Bitcoin plunged the most in more than seven weeks, just days after reaching a record.
The biggest crypto coin was down 9% to $55,323 at around 9:30 a.m. in New York on Sunday, after declining as much as 15% to $51,707 in the Asian day.
Other cryptocurrencies suffered as well. Ether, the second-biggest, dropped as much as 18% to below $2,000 before paring losses. The total market cap of crypto, which recently surpassed $2 trillion, fell back to about $1.96 trillion, according to data from CoinGecko.com. And Dogecoin, the coin started as a joke in 2013, was recently trading around 29 cents after hitting 40 cents on Friday.
Several online reports attributed the plunge to speculation the U.S. Treasury may crack down on money laundering that’s carried out through digital assets.
Bitcoin hit a record high of $64,869 last week ahead of the debut trade for the cryptocurrency exchange Coinbase Global Inc. on the Nasdaq exchange Wednesday. Coinbase ended its first trading week on a high note after bullish reviews from Wall Street analysts.
Dogecoin, which has been boosted by the likes of Elon Musk and Mark Cuban, rallied more than 110% Friday before dropping the next day. Demand was so brisk for the token that investors trying to trade it on Robinhood crashed the site, the online exchange said in a blog post Friday.
“The crypto world is waking up with a bit of a sore head today,” said Antoni Trenchev, co-founder of crypto lender Nexo. “Dogecoin’s 100% Friday rally was ‘peak party,’ after the Bitcoin record and Coinbase listing earlier in the week. Euphoria was in the air. And usually in the crypto world, there’s a price to pay when that happens.”
Besides the “unsubstantiated” report of a U.S. Treasury crackdown, Trenchev said factors for the declines may have included “excess leverage, Coinbase insiders dumping equity after the direct listing and a mass outage in China’s Xinjiang province hitting Bitcoin miners.”
Growing mainstream acceptance of cryptocurrencies has spurred Bitcoin’s rally, as well as lifting other tokens to record highs.

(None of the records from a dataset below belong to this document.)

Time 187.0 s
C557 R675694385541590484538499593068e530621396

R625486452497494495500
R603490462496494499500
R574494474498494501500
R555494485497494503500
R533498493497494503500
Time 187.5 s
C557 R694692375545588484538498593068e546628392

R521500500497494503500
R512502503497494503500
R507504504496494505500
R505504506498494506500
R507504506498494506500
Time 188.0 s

Interest in crypto went on the rise again after companies from PayPal to Square started enabling transactions in Bitcoin on their systems, and Wall Street firms like Morgan Stanley began providing access to the tokens to some of the wealthiest clients. That’s despite lingering concerns over their volatility and usefulness as a method of payment.
Governments are inspecting risks around the sector more closely as the investor base widens.

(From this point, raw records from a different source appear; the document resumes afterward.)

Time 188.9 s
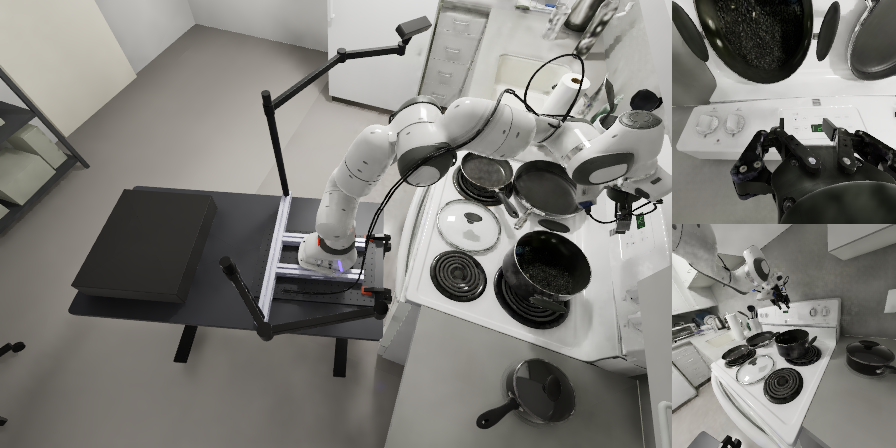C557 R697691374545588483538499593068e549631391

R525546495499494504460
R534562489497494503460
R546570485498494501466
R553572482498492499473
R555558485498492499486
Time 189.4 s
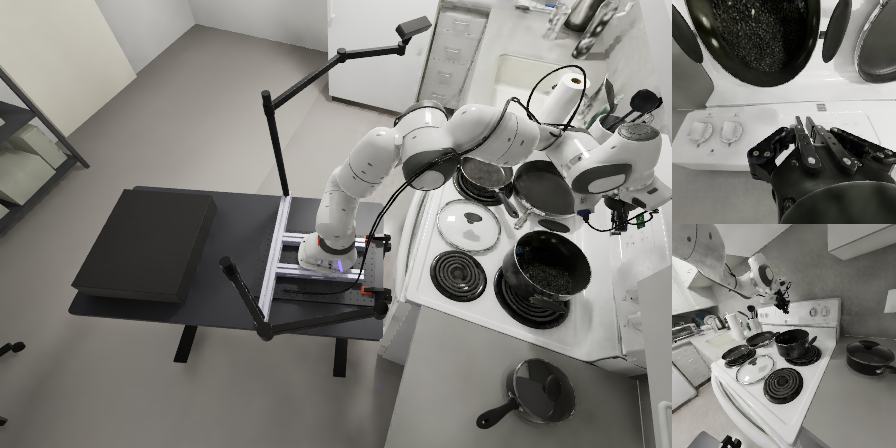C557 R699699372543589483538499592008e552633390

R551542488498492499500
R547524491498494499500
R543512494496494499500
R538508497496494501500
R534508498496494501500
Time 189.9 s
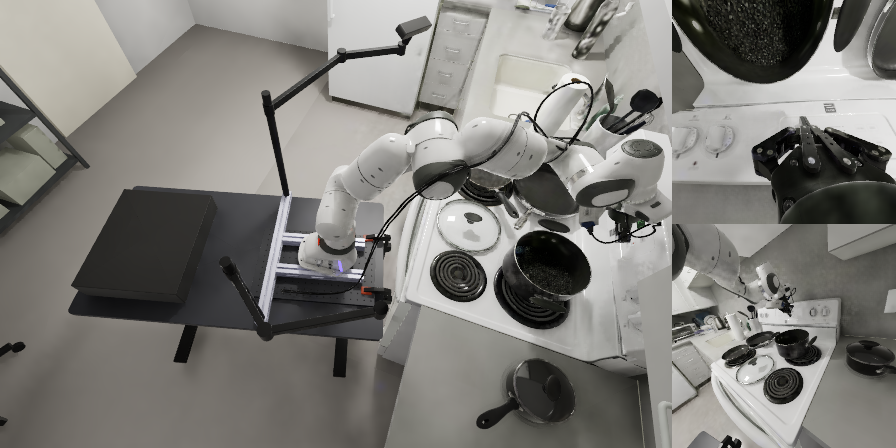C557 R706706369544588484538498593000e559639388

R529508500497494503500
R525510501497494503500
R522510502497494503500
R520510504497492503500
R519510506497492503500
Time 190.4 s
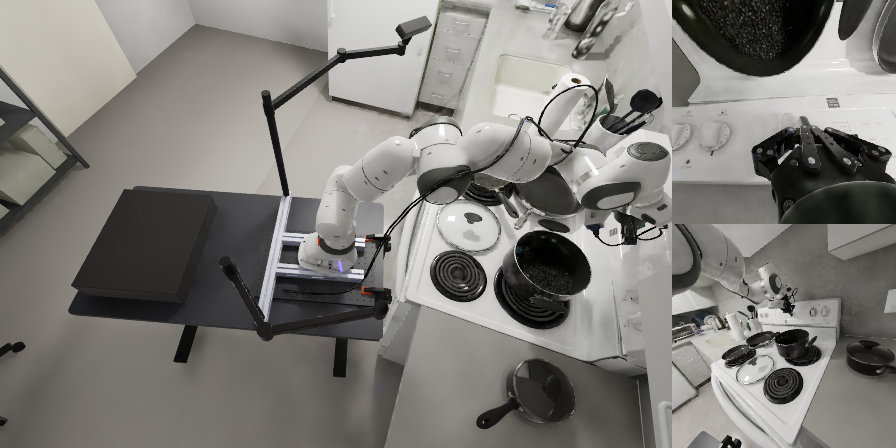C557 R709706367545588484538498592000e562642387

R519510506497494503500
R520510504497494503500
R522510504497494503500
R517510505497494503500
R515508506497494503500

Federal Reserve Chairman Jerome Powell last week said Bitcoin “is a little bit like gold” in that it’s more a vehicle for speculation than making payments. European Central Bank President Christine Lagarde in January took aim at Bitcoin’s role in facilitating criminal activity, saying the cryptocurrency has been enabling “funny business.”
Turkey’s central bank banned the use of cryptocurrencies as a form of payment from April 30, saying the level of anonymity behind the digital tokens brings the risk of “non-recoverable” losses. India will propose a law that bans cryptocurrencies and fines anyone trading or holding such assets, Reuters reported in March, citing an unidentified senior government official with direct knowledge of the plan.
Crypto firms are beefing up their top ranks to shape the emerging regulatory environment and tackle lingering skepticism about digital tokens. Bitcoin’s most ardent proponents see it as a modern-day store of value and inflation hedge, while others fear a speculative bubble is building.